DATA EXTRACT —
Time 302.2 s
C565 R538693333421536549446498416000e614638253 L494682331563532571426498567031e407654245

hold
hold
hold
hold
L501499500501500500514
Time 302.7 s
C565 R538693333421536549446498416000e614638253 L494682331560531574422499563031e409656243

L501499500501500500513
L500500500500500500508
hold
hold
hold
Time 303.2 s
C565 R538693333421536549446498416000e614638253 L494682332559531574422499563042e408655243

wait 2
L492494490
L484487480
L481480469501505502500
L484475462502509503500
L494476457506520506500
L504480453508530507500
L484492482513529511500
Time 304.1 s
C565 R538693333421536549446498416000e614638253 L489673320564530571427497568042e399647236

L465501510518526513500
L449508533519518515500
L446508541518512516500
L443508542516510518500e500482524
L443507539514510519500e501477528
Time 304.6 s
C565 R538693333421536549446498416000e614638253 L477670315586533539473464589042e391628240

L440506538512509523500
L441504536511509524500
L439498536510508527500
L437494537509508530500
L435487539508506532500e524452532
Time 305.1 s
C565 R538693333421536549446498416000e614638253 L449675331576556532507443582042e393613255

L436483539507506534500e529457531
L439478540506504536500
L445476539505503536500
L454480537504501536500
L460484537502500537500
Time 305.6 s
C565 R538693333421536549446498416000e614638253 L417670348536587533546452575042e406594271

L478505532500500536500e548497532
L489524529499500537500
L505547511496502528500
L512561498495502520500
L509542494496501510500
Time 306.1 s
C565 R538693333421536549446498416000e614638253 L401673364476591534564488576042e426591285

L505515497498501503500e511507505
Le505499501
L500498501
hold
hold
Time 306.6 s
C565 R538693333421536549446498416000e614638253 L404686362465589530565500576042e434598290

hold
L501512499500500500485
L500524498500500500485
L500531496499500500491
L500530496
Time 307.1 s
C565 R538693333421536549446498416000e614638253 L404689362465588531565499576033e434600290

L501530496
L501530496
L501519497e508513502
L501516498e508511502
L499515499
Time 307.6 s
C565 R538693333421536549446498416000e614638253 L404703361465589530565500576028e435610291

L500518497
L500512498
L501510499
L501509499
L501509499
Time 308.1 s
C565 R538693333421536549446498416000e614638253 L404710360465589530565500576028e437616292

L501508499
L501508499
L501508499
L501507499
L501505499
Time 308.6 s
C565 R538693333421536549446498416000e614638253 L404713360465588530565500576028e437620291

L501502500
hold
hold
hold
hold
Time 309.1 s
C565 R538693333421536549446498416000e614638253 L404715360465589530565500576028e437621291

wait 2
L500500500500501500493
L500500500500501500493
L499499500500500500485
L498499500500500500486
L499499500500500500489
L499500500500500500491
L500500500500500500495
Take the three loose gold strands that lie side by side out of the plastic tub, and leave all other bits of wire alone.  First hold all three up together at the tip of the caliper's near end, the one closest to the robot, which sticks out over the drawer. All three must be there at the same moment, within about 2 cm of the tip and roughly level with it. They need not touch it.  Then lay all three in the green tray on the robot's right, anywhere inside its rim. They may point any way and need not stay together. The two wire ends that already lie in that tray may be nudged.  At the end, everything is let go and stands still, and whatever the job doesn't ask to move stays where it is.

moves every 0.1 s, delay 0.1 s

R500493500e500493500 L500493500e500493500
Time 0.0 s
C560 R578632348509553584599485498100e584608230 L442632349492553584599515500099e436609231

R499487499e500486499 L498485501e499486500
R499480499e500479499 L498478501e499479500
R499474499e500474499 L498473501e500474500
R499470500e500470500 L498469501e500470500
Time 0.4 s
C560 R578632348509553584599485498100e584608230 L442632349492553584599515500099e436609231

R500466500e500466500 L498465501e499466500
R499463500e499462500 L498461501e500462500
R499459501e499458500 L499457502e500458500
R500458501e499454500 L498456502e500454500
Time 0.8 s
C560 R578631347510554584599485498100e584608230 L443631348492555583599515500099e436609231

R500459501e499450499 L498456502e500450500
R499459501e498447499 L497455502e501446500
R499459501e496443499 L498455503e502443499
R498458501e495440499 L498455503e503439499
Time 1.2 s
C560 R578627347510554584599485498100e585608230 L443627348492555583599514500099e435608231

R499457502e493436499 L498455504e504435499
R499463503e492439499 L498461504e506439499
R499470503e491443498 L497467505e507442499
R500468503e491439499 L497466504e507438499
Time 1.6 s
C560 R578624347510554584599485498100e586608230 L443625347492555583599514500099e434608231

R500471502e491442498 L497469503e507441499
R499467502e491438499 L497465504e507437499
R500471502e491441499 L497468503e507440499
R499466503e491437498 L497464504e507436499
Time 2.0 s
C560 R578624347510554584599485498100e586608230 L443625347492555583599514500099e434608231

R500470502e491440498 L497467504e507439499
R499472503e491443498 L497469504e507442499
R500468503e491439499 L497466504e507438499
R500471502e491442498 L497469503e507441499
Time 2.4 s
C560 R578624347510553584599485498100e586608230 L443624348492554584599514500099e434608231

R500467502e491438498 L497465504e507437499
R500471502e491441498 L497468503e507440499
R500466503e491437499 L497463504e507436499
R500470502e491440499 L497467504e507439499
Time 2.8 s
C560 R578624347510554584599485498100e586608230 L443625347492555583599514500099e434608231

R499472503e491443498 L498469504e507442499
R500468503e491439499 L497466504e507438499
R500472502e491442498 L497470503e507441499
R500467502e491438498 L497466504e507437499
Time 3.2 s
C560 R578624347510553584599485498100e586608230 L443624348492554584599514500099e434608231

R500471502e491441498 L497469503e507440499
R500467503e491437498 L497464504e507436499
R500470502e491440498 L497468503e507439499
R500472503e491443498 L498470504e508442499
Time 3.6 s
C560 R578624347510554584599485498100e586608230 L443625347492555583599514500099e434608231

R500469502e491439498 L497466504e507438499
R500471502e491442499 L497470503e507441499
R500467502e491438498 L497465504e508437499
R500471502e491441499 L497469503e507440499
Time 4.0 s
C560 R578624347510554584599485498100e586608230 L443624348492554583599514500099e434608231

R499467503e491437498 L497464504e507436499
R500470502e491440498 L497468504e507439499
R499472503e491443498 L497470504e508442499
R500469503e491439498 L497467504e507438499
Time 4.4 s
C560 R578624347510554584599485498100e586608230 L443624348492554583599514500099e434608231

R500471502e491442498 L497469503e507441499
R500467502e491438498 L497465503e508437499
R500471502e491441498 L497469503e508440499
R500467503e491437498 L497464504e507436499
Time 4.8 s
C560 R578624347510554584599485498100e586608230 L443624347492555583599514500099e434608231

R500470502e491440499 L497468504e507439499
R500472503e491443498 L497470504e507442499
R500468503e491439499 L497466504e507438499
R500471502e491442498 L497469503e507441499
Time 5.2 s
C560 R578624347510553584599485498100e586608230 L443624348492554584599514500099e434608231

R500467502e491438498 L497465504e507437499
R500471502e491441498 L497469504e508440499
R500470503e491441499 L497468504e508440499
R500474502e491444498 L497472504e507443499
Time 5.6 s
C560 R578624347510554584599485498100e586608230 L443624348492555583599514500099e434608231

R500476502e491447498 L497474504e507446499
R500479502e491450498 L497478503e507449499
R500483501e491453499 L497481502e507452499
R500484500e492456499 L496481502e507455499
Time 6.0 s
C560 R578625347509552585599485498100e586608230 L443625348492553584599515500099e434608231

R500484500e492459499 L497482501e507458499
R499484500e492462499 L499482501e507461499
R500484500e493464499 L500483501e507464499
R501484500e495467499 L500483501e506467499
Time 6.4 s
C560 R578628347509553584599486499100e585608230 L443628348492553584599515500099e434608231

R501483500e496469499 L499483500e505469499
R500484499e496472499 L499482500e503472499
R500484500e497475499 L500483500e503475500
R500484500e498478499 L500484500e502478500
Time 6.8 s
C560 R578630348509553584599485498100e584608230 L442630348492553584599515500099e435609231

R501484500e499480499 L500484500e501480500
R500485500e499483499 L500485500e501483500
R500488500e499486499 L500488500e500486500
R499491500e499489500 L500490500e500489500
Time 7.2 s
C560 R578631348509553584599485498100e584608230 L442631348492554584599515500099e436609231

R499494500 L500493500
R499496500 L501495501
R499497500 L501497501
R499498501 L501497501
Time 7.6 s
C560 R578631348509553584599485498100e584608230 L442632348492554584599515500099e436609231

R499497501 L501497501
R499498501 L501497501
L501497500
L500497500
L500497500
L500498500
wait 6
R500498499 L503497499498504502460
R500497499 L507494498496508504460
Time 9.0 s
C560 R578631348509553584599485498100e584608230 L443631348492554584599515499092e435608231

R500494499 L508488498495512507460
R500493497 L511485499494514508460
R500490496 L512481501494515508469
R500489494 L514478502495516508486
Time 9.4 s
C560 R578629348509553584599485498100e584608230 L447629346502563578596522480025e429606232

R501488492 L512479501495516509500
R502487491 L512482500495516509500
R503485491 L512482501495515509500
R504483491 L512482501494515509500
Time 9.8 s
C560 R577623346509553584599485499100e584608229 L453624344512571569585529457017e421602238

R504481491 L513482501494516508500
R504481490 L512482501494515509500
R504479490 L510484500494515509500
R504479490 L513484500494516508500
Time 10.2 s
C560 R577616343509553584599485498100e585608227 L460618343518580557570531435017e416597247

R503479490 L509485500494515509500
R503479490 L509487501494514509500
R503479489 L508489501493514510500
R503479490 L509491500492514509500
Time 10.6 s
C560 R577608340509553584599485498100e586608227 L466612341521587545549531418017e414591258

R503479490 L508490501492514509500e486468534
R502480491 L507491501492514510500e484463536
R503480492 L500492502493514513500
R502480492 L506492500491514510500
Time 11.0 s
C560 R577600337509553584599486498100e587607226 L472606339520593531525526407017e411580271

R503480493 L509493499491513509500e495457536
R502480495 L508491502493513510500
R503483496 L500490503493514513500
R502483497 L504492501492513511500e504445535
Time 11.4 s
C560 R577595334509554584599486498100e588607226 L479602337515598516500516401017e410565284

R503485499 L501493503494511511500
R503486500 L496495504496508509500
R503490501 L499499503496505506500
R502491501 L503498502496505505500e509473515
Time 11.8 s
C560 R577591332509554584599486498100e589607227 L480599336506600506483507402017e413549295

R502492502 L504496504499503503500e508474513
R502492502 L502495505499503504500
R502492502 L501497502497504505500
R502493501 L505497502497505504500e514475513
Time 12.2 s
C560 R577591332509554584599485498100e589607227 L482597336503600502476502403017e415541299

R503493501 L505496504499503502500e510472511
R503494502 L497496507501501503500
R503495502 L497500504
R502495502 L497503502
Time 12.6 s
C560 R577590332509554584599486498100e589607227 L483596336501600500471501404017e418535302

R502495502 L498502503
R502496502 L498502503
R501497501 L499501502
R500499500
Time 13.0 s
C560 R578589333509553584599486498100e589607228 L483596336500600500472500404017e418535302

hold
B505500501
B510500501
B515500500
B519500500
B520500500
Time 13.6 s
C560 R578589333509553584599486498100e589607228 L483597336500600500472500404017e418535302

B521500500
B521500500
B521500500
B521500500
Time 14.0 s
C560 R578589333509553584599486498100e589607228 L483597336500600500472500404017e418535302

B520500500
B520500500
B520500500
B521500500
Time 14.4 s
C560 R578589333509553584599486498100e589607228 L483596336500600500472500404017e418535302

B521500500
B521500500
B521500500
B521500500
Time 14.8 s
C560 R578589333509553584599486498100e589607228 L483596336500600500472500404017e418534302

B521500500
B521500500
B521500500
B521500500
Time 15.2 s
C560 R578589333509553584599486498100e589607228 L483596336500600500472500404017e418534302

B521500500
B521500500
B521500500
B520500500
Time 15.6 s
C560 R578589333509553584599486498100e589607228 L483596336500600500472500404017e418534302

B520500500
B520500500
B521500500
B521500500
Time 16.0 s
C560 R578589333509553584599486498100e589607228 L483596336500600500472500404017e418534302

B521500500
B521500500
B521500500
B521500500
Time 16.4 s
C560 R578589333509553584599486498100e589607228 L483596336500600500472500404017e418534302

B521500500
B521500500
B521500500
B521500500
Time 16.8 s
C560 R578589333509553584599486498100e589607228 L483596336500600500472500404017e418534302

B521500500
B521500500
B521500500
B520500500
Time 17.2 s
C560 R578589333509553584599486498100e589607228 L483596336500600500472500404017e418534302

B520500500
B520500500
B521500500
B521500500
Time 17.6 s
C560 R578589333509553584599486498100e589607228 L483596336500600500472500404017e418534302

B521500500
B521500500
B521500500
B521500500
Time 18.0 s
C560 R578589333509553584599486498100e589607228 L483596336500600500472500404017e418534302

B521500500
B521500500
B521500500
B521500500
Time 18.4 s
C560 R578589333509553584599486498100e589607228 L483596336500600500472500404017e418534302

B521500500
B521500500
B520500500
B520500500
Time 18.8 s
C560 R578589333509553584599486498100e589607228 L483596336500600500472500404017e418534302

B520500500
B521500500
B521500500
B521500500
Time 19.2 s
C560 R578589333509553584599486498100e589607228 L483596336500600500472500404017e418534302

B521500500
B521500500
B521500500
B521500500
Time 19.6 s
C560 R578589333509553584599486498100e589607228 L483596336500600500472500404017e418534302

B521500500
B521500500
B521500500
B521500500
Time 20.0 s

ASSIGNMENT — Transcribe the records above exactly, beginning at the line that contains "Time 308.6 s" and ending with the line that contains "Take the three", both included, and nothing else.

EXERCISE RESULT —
Time 308.6 s
C565 R538693333421536549446498416000e614638253 L404713360465588530565500576028e437620291

L501502500
hold
hold
hold
hold
Time 309.1 s
C565 R538693333421536549446498416000e614638253 L404715360465589530565500576028e437621291

wait 2
L500500500500501500493
L500500500500501500493
L499499500500500500485
L498499500500500500486
L499499500500500500489
L499500500500500500491
L500500500500500500495
Take the three loose gold strands that lie side by side out of the plastic tub, and leave all other bits of wire alone.  First hold all three up together at the tip of the caliper's near end, the one closest to the robot, which sticks out over the drawer. All three must be there at the same moment, within about 2 cm of the tip and roughly level with it. They need not touch it.  Then lay all three in the green tray on the robot's right, anywhere inside its rim. They may point any way and need not stay together. The two wire ends that already lie in that tray may be nudged.  At the end, everything is let go and stands still, and whatever the job doesn't ask to move stays where it is.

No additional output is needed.